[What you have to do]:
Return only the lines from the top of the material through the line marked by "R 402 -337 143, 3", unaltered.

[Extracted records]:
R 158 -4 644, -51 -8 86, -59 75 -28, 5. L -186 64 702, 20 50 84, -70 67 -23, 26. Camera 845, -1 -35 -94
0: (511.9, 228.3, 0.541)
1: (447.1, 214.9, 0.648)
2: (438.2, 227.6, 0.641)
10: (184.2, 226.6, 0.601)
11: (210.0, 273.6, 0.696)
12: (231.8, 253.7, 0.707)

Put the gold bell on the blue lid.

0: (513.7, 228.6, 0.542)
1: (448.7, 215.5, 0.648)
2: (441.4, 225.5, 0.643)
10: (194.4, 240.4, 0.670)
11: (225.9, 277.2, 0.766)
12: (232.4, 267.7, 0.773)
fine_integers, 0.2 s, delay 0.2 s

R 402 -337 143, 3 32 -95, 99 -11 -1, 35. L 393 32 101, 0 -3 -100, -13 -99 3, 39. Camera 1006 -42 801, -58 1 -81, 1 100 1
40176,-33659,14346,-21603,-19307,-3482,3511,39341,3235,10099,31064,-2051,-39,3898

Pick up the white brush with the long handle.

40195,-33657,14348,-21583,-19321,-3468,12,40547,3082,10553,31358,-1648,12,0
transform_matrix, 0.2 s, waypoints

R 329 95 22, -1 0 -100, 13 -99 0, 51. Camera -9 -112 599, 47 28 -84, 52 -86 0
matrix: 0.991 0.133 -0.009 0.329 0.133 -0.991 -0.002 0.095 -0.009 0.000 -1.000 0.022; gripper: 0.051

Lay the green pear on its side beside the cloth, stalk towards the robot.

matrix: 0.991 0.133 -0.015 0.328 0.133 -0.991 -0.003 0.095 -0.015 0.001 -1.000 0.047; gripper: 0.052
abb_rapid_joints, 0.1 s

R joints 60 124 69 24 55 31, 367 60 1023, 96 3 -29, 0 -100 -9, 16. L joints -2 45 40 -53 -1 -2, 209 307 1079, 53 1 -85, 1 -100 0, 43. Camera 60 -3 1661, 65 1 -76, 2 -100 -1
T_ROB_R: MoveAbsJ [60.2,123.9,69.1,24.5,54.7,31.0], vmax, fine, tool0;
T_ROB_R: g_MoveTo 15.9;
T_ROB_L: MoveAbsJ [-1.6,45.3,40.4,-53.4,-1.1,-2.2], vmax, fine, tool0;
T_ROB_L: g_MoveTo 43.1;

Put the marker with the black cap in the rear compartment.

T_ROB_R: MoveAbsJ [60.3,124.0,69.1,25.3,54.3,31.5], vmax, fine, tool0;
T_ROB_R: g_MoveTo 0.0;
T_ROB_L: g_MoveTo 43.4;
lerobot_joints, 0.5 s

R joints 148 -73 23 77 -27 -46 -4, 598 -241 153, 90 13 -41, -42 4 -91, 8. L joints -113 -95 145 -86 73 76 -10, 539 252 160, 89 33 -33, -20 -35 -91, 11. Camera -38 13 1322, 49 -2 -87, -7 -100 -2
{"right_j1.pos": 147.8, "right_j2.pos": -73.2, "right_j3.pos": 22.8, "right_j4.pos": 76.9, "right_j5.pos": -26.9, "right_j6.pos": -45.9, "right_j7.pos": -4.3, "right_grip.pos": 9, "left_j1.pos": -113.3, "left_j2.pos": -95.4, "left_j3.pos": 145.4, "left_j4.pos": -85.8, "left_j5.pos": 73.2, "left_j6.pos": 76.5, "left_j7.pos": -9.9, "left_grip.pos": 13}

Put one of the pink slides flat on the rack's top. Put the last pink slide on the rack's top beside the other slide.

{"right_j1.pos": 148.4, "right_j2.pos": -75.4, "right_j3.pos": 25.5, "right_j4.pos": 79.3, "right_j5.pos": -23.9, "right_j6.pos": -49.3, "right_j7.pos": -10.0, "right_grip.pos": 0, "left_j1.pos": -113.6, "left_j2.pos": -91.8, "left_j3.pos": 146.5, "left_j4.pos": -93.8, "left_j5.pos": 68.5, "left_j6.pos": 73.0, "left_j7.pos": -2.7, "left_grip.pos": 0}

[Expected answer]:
R 158 -4 644, -51 -8 86, -59 75 -28, 5. L -186 64 702, 20 50 84, -70 67 -23, 26. Camera 845, -1 -35 -94
0: (511.9, 228.3, 0.541)
1: (447.1, 214.9, 0.648)
2: (438.2, 227.6, 0.641)
10: (184.2, 226.6, 0.601)
11: (210.0, 273.6, 0.696)
12: (231.8, 253.7, 0.707)

Put the gold bell on the blue lid.

0: (513.7, 228.6, 0.542)
1: (448.7, 215.5, 0.648)
2: (441.4, 225.5, 0.643)
10: (194.4, 240.4, 0.670)
11: (225.9, 277.2, 0.766)
12: (232.4, 267.7, 0.773)
fine_integers, 0.2 s, delay 0.2 s

R 402 -337 143, 3 32 -95, 99 -11 -1, 35. L 393 32 101, 0 -3 -100, -13 -99 3, 39. Camera 1006 -42 801, -58 1 -81, 1 100 1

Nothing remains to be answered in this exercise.